Avec la popu­la­rité gran­dis­sante du titre, le nombre d’as­sis­tants augmente et, à la fin de Dragon Ball, en 1989, la maison d’édi­tion Shuei­sha réclame sans attendre une suite. Tori­shima accepte mais lui donne le nom de Dragon Ball Z, choi­sis­sant la dernière lettre de l’al­pha­bet afin de signi­fier que les aven­tures de Son Goku touchent à leur fin. C’était comp­ter sans le succès, plus grand encore, de cette suite au Japon mais aussi aux États-Unis et en France.

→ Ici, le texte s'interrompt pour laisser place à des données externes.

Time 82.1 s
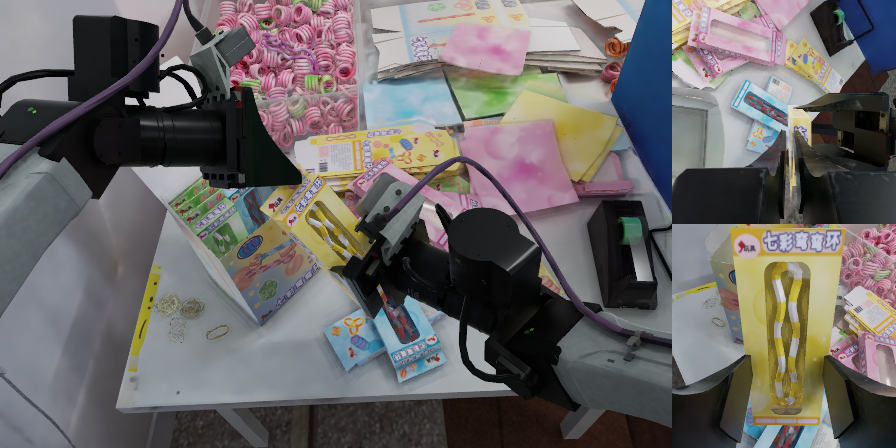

En 1990, Alioune Camara n’a que quatre ans. Dans sa valise pour les vacances au Séné­gal, il emporte une VHS compi­lant les dessins animés du Club Doro­thée. Parmi ses programmes, l’émis­sion de TF1 diffuse depuis 1988 une version censu­rée de Dragon Ball Z. Le jeune homme appré­cie « ses combats épiques, ses person­nages qui volent, se trans­forment et dont les coups sont trop rapides à suivre pour la caméra ». En gran­dis­sant, il se délecte aussi de son humour, « surtout dans Dragon Ball ». Dès 1992, plus d’1,5 million de Français regardent la série le mercredi matin. Le manga est traduit et publié dans l’Hexa­gone un an plus tard.

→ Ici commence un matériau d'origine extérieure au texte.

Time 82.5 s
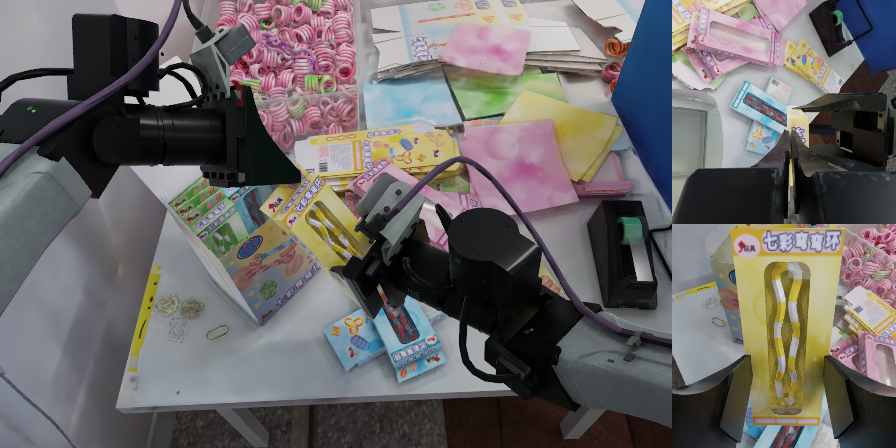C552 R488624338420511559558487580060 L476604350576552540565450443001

Qu’im­porte la violence dénon­cée par certains, la marque Dragon Ball s’im­pose et se décline en une foule de produits. « Il suffi­rait de marquer Dragon Ball Z sur une patate et on la vendrait », déclare alors Jean-Luc Nobleau, direc­teur commer­cial de la société de produits déri­vés Samou­raï. Après s’être chargé de mettre à l’écran les aven­tures du super guer­rier Broly en 1993, le studio Toei invente carré­ment une histoire en se conten­tant de consul­ter Toriyama pour le dessin animé Dragon Ball GT, sorti en 1996.

Cette année-là, TF1 arrête le Club Doro­thée et Toriyama pose la plume. Cela ne suffit par à tarir le vivier de fans qui étanche sa soif en ache­tant les nombreux jeux vidéo ou films de la licence. Pour Alioune Camara, Dragon­ball Evolu­tion (2009) est la seule ombre au tableau. Cet étrange film peu inspiré vient clore une décen­nie au cours de laquelle l’uni­vers de Dragon Ball s’est figé, Toriyama se concen­trant sur d’autres projets. Mais il donne en 2013 une nouvelle impul­sion à se licence en colla­bo­rant au film Dragon Ball Z: Battle of Gods, avant de reprendre le crayon pour écrire l’his­toire du manga et du dessin animé Dragon Ball Super (2015).

Ce nouvel opus dont les derniers épisodes sorti­ront en 2018 « réus­sit à s’ins­crire dans l’uni­vers de Dragon Ball tout en éten­dant la mytho­lo­gie », estime Alioune Camara. Si Toriyama a quitté Shuei­sha, « la tran­si­tion est en cours, et je trouve que le pari est plus ou moins réussi », ajoute-t-il. C’est aussi ce que semble indiquer le succès immé­diat de Dragon Ball Figh­terZ.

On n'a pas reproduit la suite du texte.